Now, click the execute button (green arrow) or choose the menu 'R Script' -> 'Execute' and
all calculations are done via 'R'. Calculations are done if the text at the lower left status
bar contains 'Last execute error state: OK'. Our result is available via the 'Summaries' menu
as shown in the following screenshot.
```{r randomForestPredResultMenu, echo=FALSE, fig.cap="Random Forest Prediction: Result Menu"}
knitr::include_graphics("imgs/randomForest15.png")
```
This menu opens a dataset with all response columns that are predictable from the chosen random
forest models.
Finally, the 'Cornerstone' workmap with all generated objects looks like the following screenshot.
```{r randomForestPredWorkmap, echo=FALSE, fig.cap="Random Forest: Final Workmap"}
knitr::include_graphics("imgs/randomForest16.png")
```
# Options in the Script Variables Dialog
Some options are exported from the used 'R' method to 'Cornerstone'. Starting from the 'R' analysis
object 'randomForest' you find the 'Script Variables' dialog via the menu 'R Script' -> 'Script
Variables'. The following dialog appears.

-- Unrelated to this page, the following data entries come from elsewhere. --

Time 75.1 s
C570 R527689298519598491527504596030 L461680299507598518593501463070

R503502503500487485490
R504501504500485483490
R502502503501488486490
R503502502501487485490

```{r randomForestScriptVars, echo=FALSE, fig.cap="Random Forest: Script Variables"}
knitr::include_graphics("imgs/randomForest17.png")
```
## Use Brush as Additional Predictor
During the data exploration phase you probably realize a pattern and want to check its impact on
your responses. By checking 'Use Brush State as Additional Predictor' the current brush selection
is used in the random forest fitting as an additional dichotomous prediction variable. After
brushing observations in a graph or dataset execute the random forest 'R' script and the model is
updated using the brush as predictor variable.

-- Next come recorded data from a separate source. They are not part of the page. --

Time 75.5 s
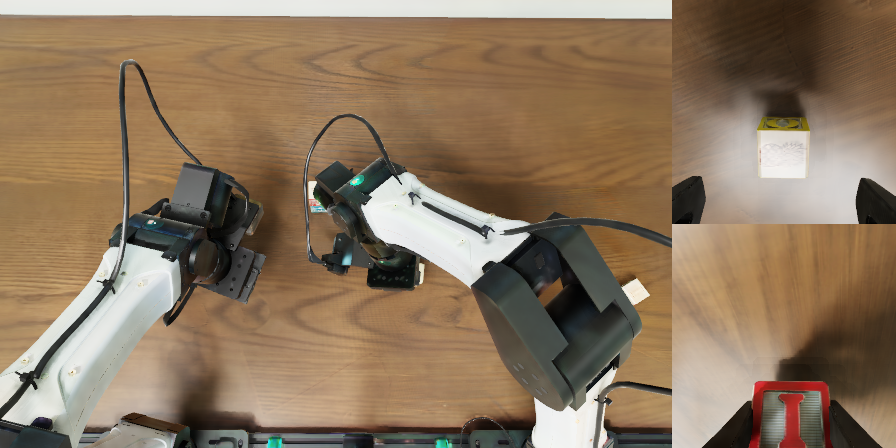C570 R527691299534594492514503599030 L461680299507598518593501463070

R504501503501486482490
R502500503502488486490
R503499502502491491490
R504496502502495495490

## Only Use Brushed / Non-brushed Rows for Fitting
As an alternative you can use only brushed or non-brushed observations to fit the random forest
model. Hence, after brushing a number of observations it is not necessary to create a 'Cornerstone'
subset to exclude or include specific rows, you can just use this option to fit the random forest
model on the brushed or non-brushed set of rows.

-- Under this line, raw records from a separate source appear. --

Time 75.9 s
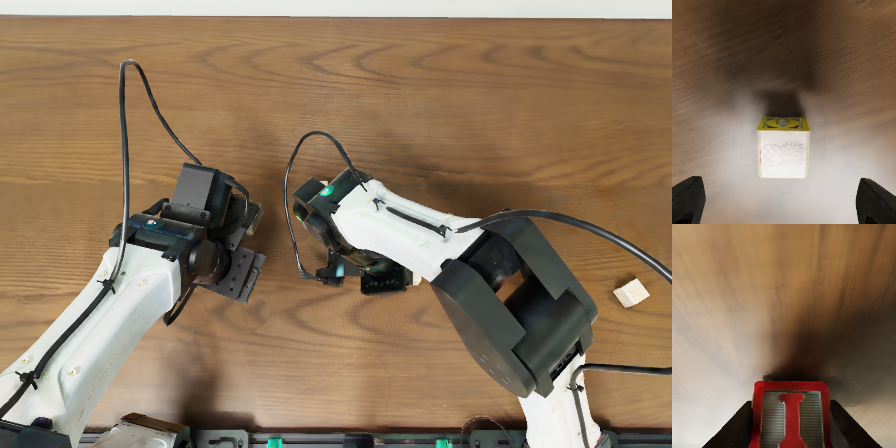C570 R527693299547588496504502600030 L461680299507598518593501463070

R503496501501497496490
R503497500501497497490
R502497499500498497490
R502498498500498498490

If you use the option above, this selection is automatically overwritten by the setting 'all' rows.
## Miscellaneous Random Forest Options
Setting 'Number of Trees' to a different value changes the number of trees used to fit the random
forest model.
The option 'Variable Importance Mode' can be changed between 'permutation', 'impurity', and
'impurity_corrected'. The measure is the Gini index for classification and the variance of the
response for regression.
Handling of unordered predictors with the option to choose between 'ignore', 'order', and
'partition'. For 'ignore' all factors are regarded ordered, for 'partition' all possible
2-partitions are considered for splitting. For 'order' and 2-class classification the predictor
levels are ordered by their proportion falling in the second class, for regression by their mean
response. For multi-class classification the predictor levels are ordered by the first principal
component of the weighted covariance matrix of the contingency table. For details take a look into
the documentation of \code{\link[ranger]{ranger}}.